Latest News

Kumpulan Opini Kompas: Ubuntu

Trias Kuncahyono

Bung Karno , bersetelan putih-putih dengan dasi hitam , kopiah hitam , bangun di atas podium. Pandangan matanya tegas menatap bola dunia di depannya. Di belakangnya duduk berjajar , dari kiri—Jawaharlal Nehru (Perdana Menteri India) , U Nu (PM Burma) , Mohammad Hatta (Wakil Presiden RI) , bangku kosong untuk Bung Karno , Ali Sastroamidjojo (PM Indonesia) , John Kotelawala (PM Ceylon) , dan Muhammad Ali Bogra (PM Pakistan). Di belakang mereka berderet 29 negara akseptor Konferensi Asia Afrika 1955.

Saat itu , pukul 10.20 WIB , Bung Karno memberikan pidato pembukaan Konferensi Asia Afrika , 18 April 1955 , di Gedung Merdeka , Bandung. Pidato bersejarah itu diberi judul Let A New Asia And a New Africa be Born—Marilah Kita Lahirkan Asia dan Afrika Baru.
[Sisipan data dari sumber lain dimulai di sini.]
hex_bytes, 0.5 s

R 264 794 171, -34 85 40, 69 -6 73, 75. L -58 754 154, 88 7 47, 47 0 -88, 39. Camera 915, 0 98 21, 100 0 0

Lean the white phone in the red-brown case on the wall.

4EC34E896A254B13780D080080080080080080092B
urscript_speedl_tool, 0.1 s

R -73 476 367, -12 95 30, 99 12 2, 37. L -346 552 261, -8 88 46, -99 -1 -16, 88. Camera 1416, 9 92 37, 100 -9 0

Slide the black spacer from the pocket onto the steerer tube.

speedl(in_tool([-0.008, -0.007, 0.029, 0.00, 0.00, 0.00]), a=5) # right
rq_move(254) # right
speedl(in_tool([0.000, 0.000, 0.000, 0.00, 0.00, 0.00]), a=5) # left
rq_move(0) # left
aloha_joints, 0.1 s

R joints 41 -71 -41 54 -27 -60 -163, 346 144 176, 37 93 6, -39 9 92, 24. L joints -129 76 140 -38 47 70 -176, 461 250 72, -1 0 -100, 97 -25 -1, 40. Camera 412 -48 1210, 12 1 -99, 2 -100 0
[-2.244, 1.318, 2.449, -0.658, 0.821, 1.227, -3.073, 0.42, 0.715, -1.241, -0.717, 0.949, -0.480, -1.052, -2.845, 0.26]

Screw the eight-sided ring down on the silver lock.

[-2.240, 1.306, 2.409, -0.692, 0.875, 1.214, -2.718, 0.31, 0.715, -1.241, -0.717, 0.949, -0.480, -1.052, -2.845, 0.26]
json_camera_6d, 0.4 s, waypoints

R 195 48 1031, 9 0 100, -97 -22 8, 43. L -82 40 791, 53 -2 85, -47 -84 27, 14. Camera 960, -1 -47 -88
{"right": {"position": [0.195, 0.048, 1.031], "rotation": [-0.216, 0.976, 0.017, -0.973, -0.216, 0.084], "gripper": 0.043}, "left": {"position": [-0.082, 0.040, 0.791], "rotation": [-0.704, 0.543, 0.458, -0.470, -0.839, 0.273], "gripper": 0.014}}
Inilah insiden historis yang mempertemukan dan mempersatukan ideologi gres negara-negara Asia Afrika: nasionalisme , agama , dan kemanusiaan. Ideologi yang ditegakkan oleh negara-negara bekas jajahan di tengah pertarungan kekuatan Barat (kapitalisme) dan Timur (komunisme).

Harian The Christian Science Monitor , koran AS , dikala itu menulis: ”Barat tak diikutsertakan. Tekanannya pada bangsa-bangsa kulit berwarna. Dan , bagi Asia ini berarti bahwa hasilnya martabat Asia ditentukan di Asia , dan bukan di Geneva , atau Paris , atau London , dan Washington. Kolonialisme dibuang dan tak disentuh lagi. Asia bebas. Ini barangkali insiden bersejarah dalam masa kita.”

Dan , pada hari Selasa , 14 April 2015 , di kawasan yang sama—sekarang dijadikan sebagai Museum KAA—Duta Besar Afrika Selatan untuk Indonesia Pakamisa Augustine Sifuba menyinggung kembali salah satu ideologi yang dipersatukan dalam KAA , 60 tahun silam: kemanusiaan. Semangat kemanusiaan , yang dalam bahasa Afrika Selatan disebut ubuntu.

Ubuntu yakni sebuah term dalam bahasa Nguni Bantu (salah satu bahasa di Afrika Selatan) yang dapat diartikan sebagai ’kebaikan hati manusia’. Secara harfiah , ubuntu berarti ’kemanusiaan’ dan sering diterjemahkan sebagai ’kemanusiaan bagi sesama’. Dalam bahasa Xhosa , salah satu dari 11 bahasa resmi di Afrika Selatan , ada kata-kata bijak yang berbunyi , Umntu ngumntu ngabanye abantu—manusia tumbuh kemanusiaannya alasannya ada insan lain. Saya insan alasannya saya menjadi bab dari komunitas insan dan saya memandang serta memperlakukan orang lain pun demikian.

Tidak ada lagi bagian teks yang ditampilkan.